Embracing Functional Agricultural Biodiversity to Tap into Nature's Services

 

Knowing that bringing natural diversity to a farm can help boost production and benefit the bottom line is just the beginning. The next level is knowing which plants to incorporate, insects to encourage and habitat to install.

Displays at the functional ag biodiversity conferenceReaching that next level – teaching farmers specific tactics for bringing functional agricultural biodiversity to their farms – was the goal of a one-day conference organized by the Functional Agricultural Biodiversity Work Group in March.

The day’s program was drawn directly from a survey sent to growers and conservationists across Oregon, Washington, California and Idaho who have been involved with the work group, said Gwendolyn Ellen from the Farmscaping for Beneficials Program at Oregon State University.

"They wanted to know the specifics about habitat installation on farms and what native plants might work in their specific agricultural ecosystem,” she said, “And they want to know if what they’re doing works.”

Laurie Mooney was one of the growers who attended. Mooney is a landscape designer for Pacific Foods Company, which has 20 different organic farm sites around Oregon. A key role of her job is ensure that each site has something blooming all the time.

“Those year-round blooms are helping our pollinators which in turn are helping our crops and helping our animals and keeping the agro-ecosystem on every site we have healthy,” she said.

For Mooney, one takeaway from the conference was using landscape cardboard in preparation for planting a hedgerow of native plants.

“A lot of times hedgerows may look great the first year but it’s not sustaining itself because weeds might take over,” she said. “I’m definitely planning on trying laying cardboard and putting mulch over it. I’m planning on doing that in May, letting it sit through the summer and doing my hedgerow planting in the fall and winter.”

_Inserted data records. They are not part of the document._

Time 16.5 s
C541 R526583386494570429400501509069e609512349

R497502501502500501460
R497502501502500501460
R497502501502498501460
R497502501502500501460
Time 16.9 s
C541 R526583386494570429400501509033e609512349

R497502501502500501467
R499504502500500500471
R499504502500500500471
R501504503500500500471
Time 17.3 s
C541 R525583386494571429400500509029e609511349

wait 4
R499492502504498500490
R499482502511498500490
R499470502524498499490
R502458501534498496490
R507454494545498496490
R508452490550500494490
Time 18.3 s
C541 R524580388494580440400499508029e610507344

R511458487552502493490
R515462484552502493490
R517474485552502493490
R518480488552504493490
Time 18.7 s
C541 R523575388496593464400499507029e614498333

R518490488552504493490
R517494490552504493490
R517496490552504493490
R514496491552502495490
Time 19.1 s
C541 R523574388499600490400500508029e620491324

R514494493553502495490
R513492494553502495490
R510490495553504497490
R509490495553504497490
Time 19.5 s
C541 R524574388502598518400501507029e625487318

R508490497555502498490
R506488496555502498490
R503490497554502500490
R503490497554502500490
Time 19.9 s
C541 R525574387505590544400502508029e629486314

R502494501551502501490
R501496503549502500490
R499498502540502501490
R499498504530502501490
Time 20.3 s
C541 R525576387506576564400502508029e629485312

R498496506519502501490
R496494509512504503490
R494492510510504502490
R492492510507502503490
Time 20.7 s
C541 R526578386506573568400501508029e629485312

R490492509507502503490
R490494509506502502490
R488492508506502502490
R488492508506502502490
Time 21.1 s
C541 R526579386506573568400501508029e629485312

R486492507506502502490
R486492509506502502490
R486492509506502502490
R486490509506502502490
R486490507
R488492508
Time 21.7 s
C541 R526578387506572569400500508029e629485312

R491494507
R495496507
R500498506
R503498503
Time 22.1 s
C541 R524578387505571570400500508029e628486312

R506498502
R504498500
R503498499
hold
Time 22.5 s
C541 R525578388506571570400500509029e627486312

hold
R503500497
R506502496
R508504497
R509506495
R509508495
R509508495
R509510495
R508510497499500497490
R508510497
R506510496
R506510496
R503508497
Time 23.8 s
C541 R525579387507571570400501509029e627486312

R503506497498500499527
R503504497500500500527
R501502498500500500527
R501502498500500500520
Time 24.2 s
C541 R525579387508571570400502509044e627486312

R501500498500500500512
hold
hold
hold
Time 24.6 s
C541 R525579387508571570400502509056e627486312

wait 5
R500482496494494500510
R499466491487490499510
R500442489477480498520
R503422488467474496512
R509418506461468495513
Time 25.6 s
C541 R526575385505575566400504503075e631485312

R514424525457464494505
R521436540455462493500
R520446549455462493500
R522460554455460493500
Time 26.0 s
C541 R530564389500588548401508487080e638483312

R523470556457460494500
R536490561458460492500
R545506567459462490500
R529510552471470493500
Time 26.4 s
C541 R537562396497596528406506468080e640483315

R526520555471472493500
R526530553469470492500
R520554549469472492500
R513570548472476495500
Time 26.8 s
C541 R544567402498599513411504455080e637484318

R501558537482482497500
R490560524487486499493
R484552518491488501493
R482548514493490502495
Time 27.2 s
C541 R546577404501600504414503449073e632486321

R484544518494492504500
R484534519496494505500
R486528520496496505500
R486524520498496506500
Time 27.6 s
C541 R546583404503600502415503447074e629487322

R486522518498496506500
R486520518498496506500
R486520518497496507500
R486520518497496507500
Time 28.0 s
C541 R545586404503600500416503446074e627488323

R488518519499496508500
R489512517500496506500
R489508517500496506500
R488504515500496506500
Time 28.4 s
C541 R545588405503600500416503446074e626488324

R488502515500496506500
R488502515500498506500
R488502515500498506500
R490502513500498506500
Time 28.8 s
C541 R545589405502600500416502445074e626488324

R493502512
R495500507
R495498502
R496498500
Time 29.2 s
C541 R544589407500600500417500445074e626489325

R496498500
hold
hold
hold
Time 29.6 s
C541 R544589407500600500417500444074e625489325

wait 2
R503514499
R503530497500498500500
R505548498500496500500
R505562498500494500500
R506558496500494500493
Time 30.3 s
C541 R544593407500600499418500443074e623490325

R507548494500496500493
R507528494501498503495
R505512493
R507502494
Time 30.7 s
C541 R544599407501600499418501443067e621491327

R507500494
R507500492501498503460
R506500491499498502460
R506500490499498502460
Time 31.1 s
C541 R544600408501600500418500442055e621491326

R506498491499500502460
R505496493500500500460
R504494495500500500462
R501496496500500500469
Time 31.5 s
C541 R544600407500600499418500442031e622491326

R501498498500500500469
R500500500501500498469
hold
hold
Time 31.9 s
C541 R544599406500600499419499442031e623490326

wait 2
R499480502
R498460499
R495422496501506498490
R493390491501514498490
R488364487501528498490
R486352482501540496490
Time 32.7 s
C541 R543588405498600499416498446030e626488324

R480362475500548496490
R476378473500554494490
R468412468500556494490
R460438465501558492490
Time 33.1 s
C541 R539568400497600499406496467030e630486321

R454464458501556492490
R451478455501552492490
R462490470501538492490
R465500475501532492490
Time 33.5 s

One of the ecosystem services on-farm biodiversity can provide is pest management, explained Mace Vaughn, the pollinator conservation program co-director at the Xerces Society and a speaker at the conference.

“When you grow a single species over a large number of acres, you’re going to have pests come in that do really well there,” he said. “So if we can create habitat that brings in predators or parasites that attack those crop pests that really helps, in all cropping systems.”

Speakers at the conference also focused on plant selection and the best time to plant hedgerows and other habitat and ways to encourage beneficial insects for pollination and pest management. A key concept throughout the day was appreciating the complexity of interactions going on in an agro-ecosystem, looking for ways to achieve multiple benefits from new habitat plants or conservation decisions.

Christmas-tree farmer Terry Muilenburg of Green Valley Farms of Oregon has been planting cover crops between his tree rows for 30 years to prevent soil erosion and attract beneficial insects.

“I want to do a better job of what I’ve been trying to do,” he said. “I want to know more about native plants. I’ve always planted grasses because they’re easy to manage, and every five rows or so I’ll plant something like white clover. But maybe there are some other things I could be doing, and that’s why I’m here.”

A number of guides and resources are available on the Xerces Society website at xerces.org.